The auctioneer who handled the Pier Homes at HarborView sale in Baltimore last month says one of the 18 buyers backed out during the rescission period, which ended last week. One more is in an extended rescission period while both sides work out pricing on some extras for the unit. The remainder are now in a hard-contract period and will lose their sizable deposits if they walk away without closing.
Jon Gollinger, co-founder of Accelerated Marketing Partners, which handled the June 28 auction, said another buyer signed a contract at the development overlooking Baltimore's Inner Harbor after the event.
He called a one-out-of-18 rescission unusually small.
"It’s rather unprecedented for us," he said. "It’s remarkable."

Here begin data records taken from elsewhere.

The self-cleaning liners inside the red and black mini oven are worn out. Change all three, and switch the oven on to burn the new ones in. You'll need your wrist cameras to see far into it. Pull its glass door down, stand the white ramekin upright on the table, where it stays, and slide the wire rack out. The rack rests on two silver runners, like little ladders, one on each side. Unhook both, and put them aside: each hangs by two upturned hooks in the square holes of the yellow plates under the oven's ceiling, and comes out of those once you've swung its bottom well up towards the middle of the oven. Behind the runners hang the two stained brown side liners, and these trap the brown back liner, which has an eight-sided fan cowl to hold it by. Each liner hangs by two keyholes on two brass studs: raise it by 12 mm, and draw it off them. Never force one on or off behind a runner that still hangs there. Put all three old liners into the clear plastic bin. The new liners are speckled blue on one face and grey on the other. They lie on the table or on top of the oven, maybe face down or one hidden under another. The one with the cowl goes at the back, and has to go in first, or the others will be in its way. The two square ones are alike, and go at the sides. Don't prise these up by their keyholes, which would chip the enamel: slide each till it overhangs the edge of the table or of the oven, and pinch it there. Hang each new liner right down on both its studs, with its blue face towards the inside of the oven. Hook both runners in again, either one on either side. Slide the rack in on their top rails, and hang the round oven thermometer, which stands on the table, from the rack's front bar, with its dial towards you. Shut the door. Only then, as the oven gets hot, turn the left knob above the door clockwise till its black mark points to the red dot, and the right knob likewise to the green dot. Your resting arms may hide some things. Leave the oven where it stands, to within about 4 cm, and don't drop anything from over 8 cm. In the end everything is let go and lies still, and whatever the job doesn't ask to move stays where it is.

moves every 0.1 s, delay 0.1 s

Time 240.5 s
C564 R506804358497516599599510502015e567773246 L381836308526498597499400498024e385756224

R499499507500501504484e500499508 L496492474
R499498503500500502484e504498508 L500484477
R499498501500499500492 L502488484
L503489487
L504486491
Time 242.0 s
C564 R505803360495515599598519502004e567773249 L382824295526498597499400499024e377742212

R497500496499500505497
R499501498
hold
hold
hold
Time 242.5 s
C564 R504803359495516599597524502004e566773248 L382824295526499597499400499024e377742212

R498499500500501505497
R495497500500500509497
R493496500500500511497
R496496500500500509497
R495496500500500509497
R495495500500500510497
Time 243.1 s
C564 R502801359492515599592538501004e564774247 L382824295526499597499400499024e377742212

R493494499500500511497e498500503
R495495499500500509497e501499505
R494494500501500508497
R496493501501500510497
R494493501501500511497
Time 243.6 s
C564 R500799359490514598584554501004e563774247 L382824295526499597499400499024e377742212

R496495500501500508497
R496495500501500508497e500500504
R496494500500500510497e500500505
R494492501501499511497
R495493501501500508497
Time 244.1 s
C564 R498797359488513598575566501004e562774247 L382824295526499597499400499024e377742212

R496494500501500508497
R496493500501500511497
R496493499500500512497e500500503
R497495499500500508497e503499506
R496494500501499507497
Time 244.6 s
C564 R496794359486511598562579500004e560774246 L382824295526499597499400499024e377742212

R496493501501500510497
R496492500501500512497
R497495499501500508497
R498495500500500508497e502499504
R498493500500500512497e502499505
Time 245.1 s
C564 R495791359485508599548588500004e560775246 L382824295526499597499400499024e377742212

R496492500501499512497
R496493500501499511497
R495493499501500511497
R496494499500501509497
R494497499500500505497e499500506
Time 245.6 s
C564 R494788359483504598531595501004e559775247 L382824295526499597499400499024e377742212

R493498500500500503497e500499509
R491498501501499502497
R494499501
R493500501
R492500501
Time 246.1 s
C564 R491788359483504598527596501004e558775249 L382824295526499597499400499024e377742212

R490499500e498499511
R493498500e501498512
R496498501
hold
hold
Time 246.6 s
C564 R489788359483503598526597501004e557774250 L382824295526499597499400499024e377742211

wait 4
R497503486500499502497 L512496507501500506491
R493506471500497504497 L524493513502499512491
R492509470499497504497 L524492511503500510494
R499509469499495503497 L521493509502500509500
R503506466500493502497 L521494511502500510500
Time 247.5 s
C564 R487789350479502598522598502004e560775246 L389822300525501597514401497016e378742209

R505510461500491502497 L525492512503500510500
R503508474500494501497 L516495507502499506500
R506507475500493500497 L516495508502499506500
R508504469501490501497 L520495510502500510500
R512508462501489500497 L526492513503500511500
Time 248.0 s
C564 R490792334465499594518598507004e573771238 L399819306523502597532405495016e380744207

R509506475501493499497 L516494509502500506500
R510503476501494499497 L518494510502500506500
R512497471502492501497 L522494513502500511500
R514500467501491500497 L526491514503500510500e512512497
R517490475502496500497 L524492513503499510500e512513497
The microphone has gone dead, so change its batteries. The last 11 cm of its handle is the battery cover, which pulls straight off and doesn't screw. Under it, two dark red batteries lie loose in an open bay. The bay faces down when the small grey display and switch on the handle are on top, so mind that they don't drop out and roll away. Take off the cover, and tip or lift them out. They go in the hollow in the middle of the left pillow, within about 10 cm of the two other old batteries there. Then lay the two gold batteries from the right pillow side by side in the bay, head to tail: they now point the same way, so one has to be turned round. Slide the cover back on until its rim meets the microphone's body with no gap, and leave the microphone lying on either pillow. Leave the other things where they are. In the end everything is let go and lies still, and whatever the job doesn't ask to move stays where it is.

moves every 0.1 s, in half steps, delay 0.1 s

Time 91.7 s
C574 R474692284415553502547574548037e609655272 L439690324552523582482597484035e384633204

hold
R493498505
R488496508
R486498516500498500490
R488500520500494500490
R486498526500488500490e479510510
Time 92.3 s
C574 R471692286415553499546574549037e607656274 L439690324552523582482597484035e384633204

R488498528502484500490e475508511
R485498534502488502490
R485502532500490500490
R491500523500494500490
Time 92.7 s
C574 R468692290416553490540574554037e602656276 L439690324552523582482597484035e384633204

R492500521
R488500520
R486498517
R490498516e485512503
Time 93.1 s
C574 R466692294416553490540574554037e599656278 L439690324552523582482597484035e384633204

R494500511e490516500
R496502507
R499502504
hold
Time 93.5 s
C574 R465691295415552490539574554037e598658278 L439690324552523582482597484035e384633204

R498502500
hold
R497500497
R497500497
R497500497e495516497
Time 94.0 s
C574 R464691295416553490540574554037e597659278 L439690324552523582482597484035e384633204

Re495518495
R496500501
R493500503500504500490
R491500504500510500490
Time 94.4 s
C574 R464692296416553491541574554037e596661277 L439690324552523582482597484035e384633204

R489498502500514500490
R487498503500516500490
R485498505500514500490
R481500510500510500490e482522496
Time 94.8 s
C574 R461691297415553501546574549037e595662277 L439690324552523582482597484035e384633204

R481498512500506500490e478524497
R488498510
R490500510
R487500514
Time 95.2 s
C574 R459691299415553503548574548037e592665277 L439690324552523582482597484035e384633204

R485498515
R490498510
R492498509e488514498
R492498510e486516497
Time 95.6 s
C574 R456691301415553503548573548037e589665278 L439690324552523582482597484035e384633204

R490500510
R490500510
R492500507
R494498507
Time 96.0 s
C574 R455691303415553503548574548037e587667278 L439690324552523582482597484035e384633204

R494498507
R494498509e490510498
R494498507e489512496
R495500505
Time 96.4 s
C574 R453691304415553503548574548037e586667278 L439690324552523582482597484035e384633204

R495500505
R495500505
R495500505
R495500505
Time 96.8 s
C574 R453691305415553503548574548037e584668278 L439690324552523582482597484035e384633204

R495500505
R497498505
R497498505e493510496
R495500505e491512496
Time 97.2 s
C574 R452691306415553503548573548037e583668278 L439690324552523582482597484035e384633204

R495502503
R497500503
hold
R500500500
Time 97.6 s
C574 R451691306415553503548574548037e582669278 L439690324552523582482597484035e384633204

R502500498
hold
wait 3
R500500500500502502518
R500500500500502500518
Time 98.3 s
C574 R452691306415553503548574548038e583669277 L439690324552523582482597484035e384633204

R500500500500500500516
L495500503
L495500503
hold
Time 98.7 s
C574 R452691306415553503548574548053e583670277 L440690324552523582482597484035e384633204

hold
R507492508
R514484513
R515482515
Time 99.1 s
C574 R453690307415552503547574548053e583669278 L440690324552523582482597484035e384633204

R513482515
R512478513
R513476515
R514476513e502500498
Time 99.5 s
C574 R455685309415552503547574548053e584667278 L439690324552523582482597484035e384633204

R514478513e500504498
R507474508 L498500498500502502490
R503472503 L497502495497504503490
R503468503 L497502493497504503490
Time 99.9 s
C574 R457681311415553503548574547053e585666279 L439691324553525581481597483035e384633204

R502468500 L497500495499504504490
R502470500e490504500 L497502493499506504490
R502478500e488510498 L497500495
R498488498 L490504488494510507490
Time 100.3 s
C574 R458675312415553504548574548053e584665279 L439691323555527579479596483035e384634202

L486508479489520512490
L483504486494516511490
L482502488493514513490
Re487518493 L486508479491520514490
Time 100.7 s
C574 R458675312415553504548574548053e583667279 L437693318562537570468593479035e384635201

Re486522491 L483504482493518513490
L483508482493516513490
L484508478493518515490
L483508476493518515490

He attributed it to buyers doing their homework in advance, "and I think the other thing it clearly states is that people think they’ve got a good price."
The luxury townhouses were conceived during go-go times but delivered as the housing market soured. Nearly half the 88 units were unsold going into the auction.
The development team ended up putting 18 on the block rather than the 11 originally planned. Winning bidders got them for as much as $1 million off the advertised last asking price.
I say "advertised" because, as a reader pointed out, a few of these units were once on the multiple-listing service with prices lower than the "last asking price" in the marketing materials for the auction. Bidders were told the last asking price for one of the units on Pier Pointe Landing, for instance, was $1,479,000, but it was on the MLS for a time in 2009 at $1,290,000. (It ultimately sold for $637,000.)
Gollinger, who notes that this question also came up at the "practice auction" held for registered bidders the day before the real deal, says the asking prices he provided to interested bidders were the ones the development team gave him. But he argues that it doesn't matter much in the end.
"What I said to the room: ... What difference does the last ask make vs. what you pay?" he said. "It wasn’t last ask that got people into the room. It was the minimum bid."
The development team's answer to the question was that it offered "special deals to incentivize sales" on certain units at certain times, Gollinger added.
Closing dates for the auctioned units range from very soon through Oct. 1, depending on whether the bidders are buying with cash and how many upgrades they want.
"In many cases, people have asked for a lot of extra work on their units," Gollinger said -- from elevators to extra rooms.
The average deposit, including upgrade costs, is "upwards of $75,000," he said. He doubts anyone will walk away now that they're past their rescission period.
As for the remaining units still for sale: "The developer has raised the prices from the auction pricing. Not substantially, but raised the pricing, in some cases as much as 5 percent above auction pricing."
Why? Because the development team is betting that fewer Pier Homes competing with each other -- and the market signals created by active bidding on the auctioned units -- has stabilized the supply-demand seesaw.
Earlier in the month I chatted with Ross Mackesey, sales manager at Long & Foster in Lutherville, to see what he thought the auction would mean for other luxury properties. He has a background in new-home sales.
"I think the jury's out on what effect it has on the [luxury] market," he said. "Because there's no market. The whole reason they did it is because there was no market. If it got people looking, that's good. I would think in that luxury-home market in the city, any transaction is a good transaction."
The trouble is so much supply searching for buyers, Mackesey said.
"People aren't changing lifestyle right now the way they were in the mid-decade," he said. "My experience at the high end in the city, over $1 million: Most of those people were moving from comparable suburban properties -- comparable price-wise. And people aren't doing that in this market. They're just staying put."
The highest price at the Pier Homes auction was $956,000. More than 20 units sold for at least $1 million in earlier years, including several in excess of $2 million, according to state records.